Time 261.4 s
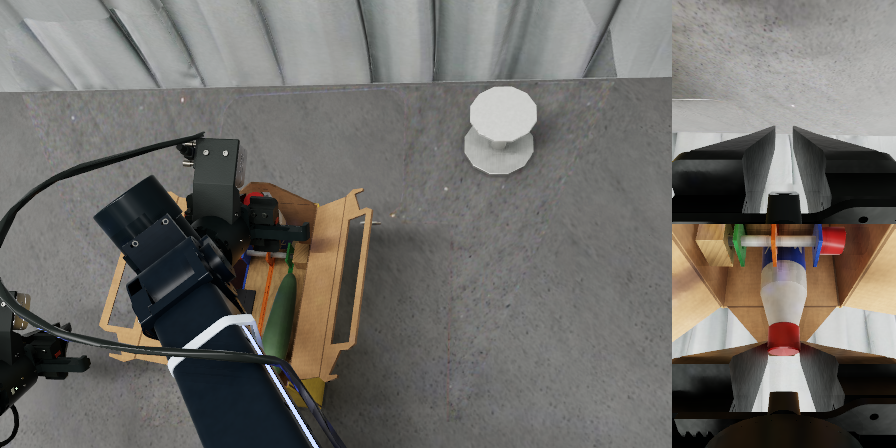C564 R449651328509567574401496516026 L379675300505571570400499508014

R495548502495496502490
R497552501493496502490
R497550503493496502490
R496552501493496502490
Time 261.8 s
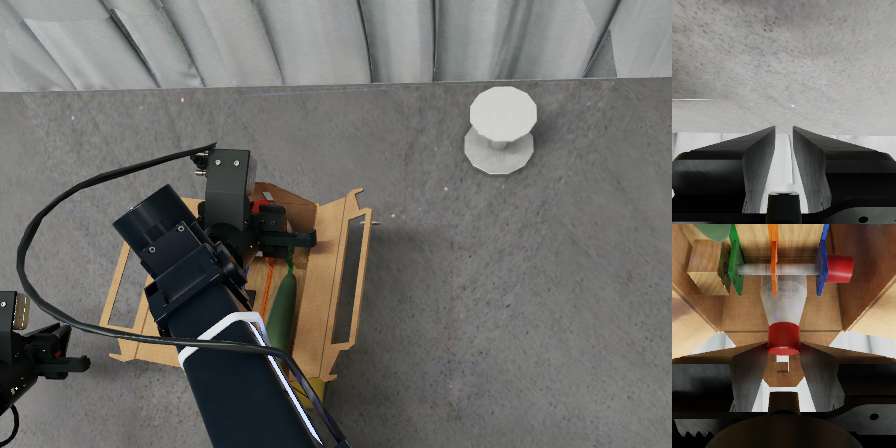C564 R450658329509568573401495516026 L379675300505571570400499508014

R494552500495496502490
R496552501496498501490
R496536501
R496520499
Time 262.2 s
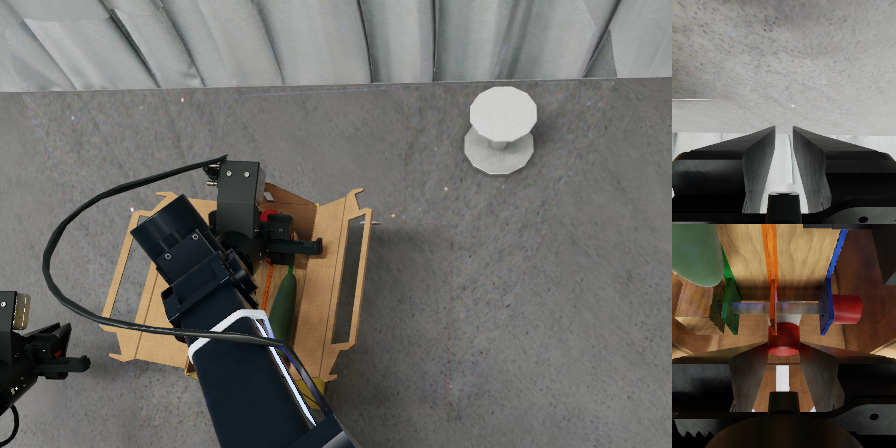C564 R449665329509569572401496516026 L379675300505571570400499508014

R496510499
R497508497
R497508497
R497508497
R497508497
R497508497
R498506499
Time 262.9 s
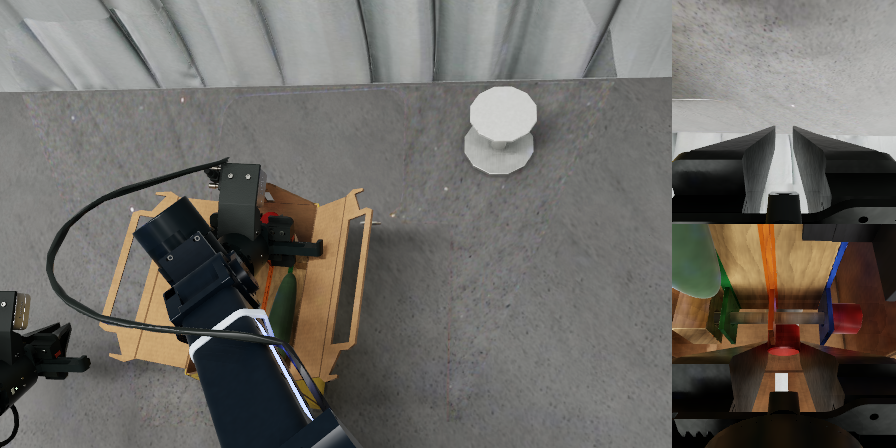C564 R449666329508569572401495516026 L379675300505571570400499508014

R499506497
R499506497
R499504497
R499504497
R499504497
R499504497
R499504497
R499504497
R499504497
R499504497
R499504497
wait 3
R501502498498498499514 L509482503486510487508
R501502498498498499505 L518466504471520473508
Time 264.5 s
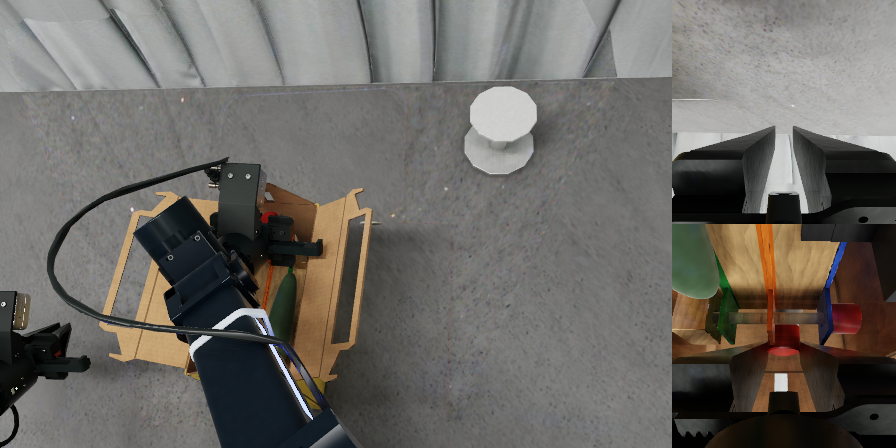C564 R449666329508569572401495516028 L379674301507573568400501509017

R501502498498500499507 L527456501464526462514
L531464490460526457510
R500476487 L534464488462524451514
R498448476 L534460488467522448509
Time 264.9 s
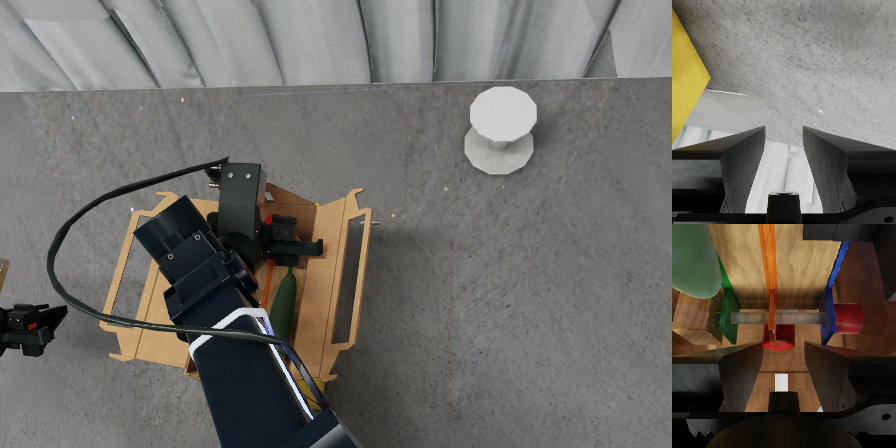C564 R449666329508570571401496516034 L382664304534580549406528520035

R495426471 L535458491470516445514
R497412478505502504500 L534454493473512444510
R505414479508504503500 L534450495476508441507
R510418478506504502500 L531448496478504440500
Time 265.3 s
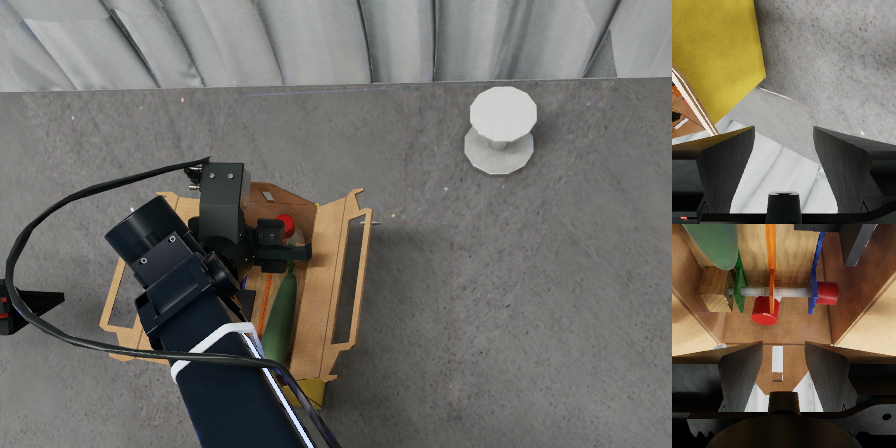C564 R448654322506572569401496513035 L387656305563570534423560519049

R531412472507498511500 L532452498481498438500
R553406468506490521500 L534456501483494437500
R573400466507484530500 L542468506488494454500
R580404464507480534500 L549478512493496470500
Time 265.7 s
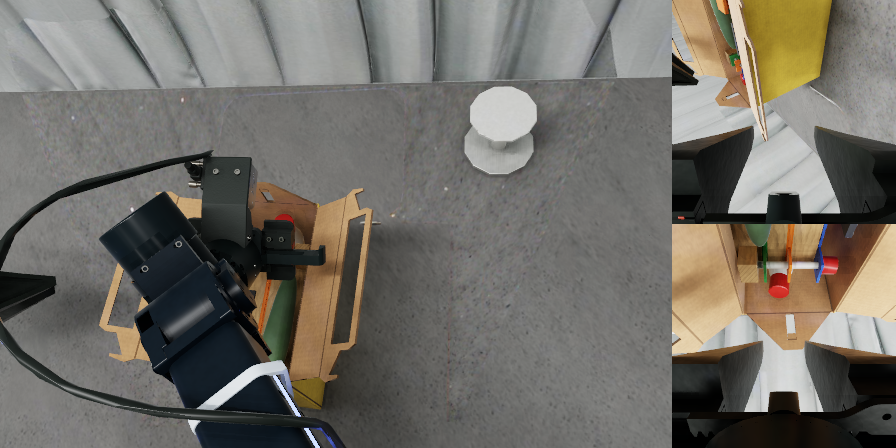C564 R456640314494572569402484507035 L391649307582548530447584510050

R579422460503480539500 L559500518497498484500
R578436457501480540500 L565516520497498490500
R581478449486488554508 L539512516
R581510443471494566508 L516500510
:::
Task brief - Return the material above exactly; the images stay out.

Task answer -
Time 261.4 s
C564 R449651328509567574401496516026 L379675300505571570400499508014

R495548502495496502490
R497552501493496502490
R497550503493496502490
R496552501493496502490
Time 261.8 s
C564 R450658329509568573401495516026 L379675300505571570400499508014

R494552500495496502490
R496552501496498501490
R496536501
R496520499
Time 262.2 s
C564 R449665329509569572401496516026 L379675300505571570400499508014

R496510499
R497508497
R497508497
R497508497
R497508497
R497508497
R498506499
Time 262.9 s
C564 R449666329508569572401495516026 L379675300505571570400499508014

R499506497
R499506497
R499504497
R499504497
R499504497
R499504497
R499504497
R499504497
R499504497
R499504497
R499504497
wait 3
R501502498498498499514 L509482503486510487508
R501502498498498499505 L518466504471520473508
Time 264.5 s
C564 R449666329508569572401495516028 L379674301507573568400501509017

R501502498498500499507 L527456501464526462514
L531464490460526457510
R500476487 L534464488462524451514
R498448476 L534460488467522448509
Time 264.9 s
C564 R449666329508570571401496516034 L382664304534580549406528520035

R495426471 L535458491470516445514
R497412478505502504500 L534454493473512444510
R505414479508504503500 L534450495476508441507
R510418478506504502500 L531448496478504440500
Time 265.3 s
C564 R448654322506572569401496513035 L387656305563570534423560519049

R531412472507498511500 L532452498481498438500
R553406468506490521500 L534456501483494437500
R573400466507484530500 L542468506488494454500
R580404464507480534500 L549478512493496470500
Time 265.7 s
C564 R456640314494572569402484507035 L391649307582548530447584510050

R579422460503480539500 L559500518497498484500
R578436457501480540500 L565516520497498490500
R581478449486488554508 L539512516
R581510443471494566508 L516500510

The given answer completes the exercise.